— И напрасно, д'Артаньян, ибо смерть — это врата, ведущие к погибели или к спасению.
— Согласен, но, ради бога, не будем вести богословские споры, Арамис.
Я думаю, что полученной вами порции вам вполне хватит на сегодня. Что до меня, то я почти забыл ту малость латыни, которой, впрочем, никогда и не знал, и, кроме того, признаюсь вам, я ничего не ел с десяти часов утра и дьявольски голоден.
— Сейчас мы будем обедать, любезный друг; только не забудьте, что сегодня пятница, а в такие дни я не только не ем мяса, но не смею даже глядеть на него. Если вы согласны довольствоваться моим обедом, то он будет состоять из вареных тетрагонов и плодов.
— Что вы подразумеваете под тетрагонами? — с беспокойством спросил д'Артаньян.
— Я подразумеваю шпинат, — ответил Арамис. — Но для вас я добавлю к обеду яйца, что составляет существенное нарушение правил, ибо яйца порождают цыпленка и, следовательно, являются мясом.
— Не слишком роскошное пиршество, но ради вашего общества я пойду на это.
— Благодарю вас за жертву, — сказал Арамис, — и если она не принесет пользы вашему телу, то, без сомнения, будет полезна вашей душе.
— Итак, Арамис, вы решительно принимаете духовный сан? Что скажут наши друзья, что скажет господин де Тревиль? Они сочтут вас за дезертира, предупреждаю вас об этом.
— Я не принимаю духовный сан, а возвращаюсь к нему. Если я и дезертир, то как раз по отношению к церкви, брошенной мною ради мира. Вы ведь знаете, что я совершил рад собой насилие, когда надел плащ мушкетера.
— Нет, я ничего об этом не знаю.
— Вам неизвестно, каким образом случилось, что я бросил семинарию?
— Совершенно неизвестно.
— Вот моя история. Даже и в Писании сказано: «Исповедуйтесь друг другу». Вот я и исповедуюсь вам, д'Артаньян.
— А я заранее отпускаю вам грехи. Видите, какое у меня доброе сердце!
— Не шутите святыми вещами, друг мой.
— Ну, ну, говорите, я слушаю вас.
— Я воспитывался в семинарии с девяти лет. Через три дня мне должно было исполниться двадцать, я стал бы аббатом, и все было бы кончено. И вот однажды вечером, когда я, по своему обыкновению, находился в одном доме, где охотно проводил время, — что поделаешь, я был молод, подвержен слабостям! — некий офицер, всегда ревниво наблюдавший, как я читаю жития святых хозяйке дома, вошел в комнату неожиданно и без доклада.
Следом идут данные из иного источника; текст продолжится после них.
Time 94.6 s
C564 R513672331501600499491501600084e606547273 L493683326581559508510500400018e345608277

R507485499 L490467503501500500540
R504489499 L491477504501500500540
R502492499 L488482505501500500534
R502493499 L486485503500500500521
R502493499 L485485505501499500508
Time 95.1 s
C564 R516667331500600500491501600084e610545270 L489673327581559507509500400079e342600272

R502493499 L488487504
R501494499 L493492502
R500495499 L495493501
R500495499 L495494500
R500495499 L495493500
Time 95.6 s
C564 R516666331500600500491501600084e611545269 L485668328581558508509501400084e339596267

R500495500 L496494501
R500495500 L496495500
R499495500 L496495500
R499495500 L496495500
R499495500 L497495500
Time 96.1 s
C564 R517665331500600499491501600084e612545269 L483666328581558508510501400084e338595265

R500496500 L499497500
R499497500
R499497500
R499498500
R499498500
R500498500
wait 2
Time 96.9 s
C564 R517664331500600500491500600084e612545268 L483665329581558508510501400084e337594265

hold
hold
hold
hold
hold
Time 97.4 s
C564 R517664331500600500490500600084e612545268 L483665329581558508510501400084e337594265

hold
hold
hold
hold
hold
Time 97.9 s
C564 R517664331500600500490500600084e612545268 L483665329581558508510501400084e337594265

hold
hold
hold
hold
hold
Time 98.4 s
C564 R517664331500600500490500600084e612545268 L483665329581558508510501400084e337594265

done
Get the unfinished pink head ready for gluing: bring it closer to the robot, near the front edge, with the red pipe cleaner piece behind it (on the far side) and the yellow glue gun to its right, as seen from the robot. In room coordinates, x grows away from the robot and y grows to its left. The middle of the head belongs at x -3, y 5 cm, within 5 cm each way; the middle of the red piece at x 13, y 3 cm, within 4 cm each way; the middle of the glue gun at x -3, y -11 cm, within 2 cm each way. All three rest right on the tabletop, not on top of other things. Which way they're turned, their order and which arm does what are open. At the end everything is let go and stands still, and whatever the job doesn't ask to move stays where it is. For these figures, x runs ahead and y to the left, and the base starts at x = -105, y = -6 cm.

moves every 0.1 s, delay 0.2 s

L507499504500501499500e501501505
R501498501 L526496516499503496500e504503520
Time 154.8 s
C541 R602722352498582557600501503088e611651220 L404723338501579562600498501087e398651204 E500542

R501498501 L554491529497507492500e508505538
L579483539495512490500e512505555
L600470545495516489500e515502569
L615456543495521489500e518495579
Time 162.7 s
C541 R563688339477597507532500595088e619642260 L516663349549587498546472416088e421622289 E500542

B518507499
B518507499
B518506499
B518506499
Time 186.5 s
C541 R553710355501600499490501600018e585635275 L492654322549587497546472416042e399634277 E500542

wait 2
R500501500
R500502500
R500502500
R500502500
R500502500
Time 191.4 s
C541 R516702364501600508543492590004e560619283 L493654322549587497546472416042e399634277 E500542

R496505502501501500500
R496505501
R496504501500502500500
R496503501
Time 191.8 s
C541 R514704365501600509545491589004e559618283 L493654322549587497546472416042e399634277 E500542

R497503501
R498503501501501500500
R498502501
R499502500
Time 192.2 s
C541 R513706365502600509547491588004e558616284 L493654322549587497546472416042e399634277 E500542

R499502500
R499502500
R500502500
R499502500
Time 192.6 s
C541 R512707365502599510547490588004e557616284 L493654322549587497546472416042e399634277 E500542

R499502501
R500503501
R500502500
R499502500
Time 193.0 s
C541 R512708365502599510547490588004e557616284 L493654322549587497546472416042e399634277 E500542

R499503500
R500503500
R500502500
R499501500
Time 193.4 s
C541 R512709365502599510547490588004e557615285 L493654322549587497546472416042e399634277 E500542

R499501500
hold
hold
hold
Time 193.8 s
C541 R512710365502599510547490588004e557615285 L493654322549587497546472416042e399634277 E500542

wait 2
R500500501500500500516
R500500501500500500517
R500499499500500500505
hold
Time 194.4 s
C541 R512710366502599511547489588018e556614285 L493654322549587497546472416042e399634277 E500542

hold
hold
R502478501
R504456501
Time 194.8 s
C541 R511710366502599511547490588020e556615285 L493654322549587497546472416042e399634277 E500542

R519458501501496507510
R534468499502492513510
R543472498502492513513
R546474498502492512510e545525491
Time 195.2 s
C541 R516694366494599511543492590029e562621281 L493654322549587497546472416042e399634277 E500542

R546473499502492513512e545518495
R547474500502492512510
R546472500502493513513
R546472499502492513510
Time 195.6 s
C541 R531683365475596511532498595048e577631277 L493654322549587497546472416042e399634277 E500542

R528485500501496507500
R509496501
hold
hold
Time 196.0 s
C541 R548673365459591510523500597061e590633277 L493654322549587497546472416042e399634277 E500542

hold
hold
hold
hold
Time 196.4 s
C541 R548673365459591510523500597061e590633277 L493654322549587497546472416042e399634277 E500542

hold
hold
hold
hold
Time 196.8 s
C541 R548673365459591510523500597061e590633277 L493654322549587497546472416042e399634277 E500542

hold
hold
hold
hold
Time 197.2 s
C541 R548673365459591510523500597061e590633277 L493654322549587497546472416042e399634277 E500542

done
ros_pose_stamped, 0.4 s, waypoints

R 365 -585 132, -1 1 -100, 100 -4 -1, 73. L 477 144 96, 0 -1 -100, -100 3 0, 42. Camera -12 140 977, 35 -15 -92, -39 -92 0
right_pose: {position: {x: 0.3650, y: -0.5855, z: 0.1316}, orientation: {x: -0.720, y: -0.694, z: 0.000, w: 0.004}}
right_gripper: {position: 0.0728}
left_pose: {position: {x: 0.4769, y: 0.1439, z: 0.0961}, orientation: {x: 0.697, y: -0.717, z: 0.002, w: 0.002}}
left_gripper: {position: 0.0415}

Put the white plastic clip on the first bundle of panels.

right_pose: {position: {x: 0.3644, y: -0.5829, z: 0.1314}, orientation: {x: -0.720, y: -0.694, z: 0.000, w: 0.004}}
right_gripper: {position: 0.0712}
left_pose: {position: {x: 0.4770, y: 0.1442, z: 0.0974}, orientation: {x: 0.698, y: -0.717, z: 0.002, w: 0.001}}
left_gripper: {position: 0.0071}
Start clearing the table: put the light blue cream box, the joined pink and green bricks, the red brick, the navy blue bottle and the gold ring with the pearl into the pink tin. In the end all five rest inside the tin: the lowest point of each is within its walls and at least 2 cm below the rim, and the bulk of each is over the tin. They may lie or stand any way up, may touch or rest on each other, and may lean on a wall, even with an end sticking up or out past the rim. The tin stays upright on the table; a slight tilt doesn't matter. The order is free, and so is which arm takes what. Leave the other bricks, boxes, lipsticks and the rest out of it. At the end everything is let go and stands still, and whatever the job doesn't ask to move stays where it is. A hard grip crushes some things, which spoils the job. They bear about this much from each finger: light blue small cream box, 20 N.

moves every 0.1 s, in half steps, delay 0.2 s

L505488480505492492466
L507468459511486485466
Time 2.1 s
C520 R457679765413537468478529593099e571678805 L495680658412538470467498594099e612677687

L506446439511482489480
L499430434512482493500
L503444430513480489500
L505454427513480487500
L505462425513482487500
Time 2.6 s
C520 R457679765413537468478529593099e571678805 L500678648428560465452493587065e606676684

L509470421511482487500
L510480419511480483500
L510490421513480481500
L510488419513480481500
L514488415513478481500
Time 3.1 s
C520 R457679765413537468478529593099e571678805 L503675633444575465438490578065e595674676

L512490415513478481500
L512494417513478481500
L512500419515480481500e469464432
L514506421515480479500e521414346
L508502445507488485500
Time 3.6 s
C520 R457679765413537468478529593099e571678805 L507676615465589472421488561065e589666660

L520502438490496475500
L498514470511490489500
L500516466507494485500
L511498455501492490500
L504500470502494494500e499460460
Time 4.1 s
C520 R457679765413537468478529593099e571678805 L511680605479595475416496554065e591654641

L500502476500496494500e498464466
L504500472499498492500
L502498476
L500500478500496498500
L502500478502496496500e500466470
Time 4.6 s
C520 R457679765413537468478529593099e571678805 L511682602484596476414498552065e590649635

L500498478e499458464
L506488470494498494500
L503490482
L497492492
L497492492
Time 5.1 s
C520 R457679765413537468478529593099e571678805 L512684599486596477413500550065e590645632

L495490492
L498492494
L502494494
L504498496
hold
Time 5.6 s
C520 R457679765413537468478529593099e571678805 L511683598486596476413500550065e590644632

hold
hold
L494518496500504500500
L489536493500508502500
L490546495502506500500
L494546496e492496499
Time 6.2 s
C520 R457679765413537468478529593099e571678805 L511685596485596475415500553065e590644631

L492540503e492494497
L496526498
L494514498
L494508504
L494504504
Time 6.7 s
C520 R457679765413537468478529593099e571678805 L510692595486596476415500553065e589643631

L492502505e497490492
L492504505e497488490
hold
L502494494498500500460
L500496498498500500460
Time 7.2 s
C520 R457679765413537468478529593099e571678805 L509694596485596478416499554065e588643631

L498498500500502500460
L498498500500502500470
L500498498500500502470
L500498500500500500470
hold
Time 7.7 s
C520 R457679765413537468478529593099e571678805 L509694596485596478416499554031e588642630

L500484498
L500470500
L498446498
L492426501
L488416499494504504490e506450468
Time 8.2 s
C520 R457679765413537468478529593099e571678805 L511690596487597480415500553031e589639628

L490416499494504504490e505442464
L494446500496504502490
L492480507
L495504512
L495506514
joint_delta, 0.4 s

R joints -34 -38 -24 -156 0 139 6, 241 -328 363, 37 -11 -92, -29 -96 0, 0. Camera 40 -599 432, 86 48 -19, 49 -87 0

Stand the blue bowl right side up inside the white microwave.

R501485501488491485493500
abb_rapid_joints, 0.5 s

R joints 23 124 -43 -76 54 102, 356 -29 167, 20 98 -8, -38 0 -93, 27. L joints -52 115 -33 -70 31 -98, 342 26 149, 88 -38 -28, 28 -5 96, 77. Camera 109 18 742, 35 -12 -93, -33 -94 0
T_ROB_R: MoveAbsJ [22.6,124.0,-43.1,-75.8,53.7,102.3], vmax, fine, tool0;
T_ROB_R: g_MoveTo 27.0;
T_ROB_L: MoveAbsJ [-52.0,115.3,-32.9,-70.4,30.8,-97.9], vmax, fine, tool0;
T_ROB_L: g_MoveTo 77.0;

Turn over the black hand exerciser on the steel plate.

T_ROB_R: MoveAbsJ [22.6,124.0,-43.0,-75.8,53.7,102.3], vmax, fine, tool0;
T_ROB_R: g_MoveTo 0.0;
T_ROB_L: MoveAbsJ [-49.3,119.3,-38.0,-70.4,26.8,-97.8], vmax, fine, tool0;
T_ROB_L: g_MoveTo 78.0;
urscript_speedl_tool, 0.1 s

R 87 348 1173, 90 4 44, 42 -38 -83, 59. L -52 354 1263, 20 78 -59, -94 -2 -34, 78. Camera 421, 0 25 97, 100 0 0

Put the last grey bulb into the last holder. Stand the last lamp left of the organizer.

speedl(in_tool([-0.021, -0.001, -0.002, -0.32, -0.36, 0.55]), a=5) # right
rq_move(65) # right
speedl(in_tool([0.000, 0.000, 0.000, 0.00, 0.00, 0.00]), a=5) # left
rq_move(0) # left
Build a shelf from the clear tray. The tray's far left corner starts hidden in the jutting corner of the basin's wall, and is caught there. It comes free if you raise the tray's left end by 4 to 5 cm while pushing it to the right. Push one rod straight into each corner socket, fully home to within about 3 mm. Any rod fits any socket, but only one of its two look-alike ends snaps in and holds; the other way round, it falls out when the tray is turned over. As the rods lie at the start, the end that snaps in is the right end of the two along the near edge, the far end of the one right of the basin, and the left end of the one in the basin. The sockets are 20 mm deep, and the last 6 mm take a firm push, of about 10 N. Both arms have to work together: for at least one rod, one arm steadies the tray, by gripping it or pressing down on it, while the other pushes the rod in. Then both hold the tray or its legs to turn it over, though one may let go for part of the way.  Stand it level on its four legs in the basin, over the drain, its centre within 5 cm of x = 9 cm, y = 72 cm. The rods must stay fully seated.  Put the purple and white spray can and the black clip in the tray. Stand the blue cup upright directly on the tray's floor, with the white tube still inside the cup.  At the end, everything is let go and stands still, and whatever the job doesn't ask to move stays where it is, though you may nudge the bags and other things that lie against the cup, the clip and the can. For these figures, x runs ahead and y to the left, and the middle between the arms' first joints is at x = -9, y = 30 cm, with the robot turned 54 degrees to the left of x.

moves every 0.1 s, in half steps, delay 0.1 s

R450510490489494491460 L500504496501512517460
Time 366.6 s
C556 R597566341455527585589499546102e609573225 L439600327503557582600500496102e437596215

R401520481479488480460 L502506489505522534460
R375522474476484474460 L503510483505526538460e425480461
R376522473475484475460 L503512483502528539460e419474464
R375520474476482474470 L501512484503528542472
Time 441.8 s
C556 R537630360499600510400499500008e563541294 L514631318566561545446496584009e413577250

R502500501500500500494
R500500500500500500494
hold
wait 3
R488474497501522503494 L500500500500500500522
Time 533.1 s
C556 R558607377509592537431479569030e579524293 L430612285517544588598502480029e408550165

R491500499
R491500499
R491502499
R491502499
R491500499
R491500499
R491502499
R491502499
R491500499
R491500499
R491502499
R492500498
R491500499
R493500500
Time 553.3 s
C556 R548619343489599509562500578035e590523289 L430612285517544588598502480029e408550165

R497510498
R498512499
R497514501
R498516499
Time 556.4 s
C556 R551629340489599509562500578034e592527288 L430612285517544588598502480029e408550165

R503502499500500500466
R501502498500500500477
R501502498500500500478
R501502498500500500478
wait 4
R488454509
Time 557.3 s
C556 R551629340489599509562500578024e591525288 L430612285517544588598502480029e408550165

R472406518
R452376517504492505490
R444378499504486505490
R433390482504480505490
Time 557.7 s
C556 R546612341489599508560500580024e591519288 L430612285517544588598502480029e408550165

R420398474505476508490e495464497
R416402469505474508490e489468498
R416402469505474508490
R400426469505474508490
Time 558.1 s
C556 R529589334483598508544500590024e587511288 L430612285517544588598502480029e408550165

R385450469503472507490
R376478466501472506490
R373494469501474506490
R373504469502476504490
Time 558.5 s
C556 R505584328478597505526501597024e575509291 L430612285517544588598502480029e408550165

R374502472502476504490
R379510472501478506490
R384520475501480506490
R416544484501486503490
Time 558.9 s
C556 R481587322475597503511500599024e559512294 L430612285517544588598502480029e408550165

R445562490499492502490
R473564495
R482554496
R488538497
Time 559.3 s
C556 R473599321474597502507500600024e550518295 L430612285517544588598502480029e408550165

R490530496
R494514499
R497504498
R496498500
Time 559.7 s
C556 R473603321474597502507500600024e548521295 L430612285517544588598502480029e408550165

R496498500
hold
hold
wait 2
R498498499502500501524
Как раз в этот вечер я перевел эпизод из истории Юдифи и только что прочитал стихи моей даме, которая не скупилась на похвалы и, склонив голову ко мне на плечо, перечитывала эти стихи вместе со мной. Эта поза… признаюсь, несколько вольная… не понравилась офицеру. Офицер ничего не сказал, но, когда я вышел, он вышел вслед за мной.
«Господин аббат, — сказал он, догнав меня, — нравится ли вам, когда вас бьют палкой?»
«Не могу ответить вам на этот вопрос, сударь, — возразил я, — так как до сих пор никто никогда не смел меня бить».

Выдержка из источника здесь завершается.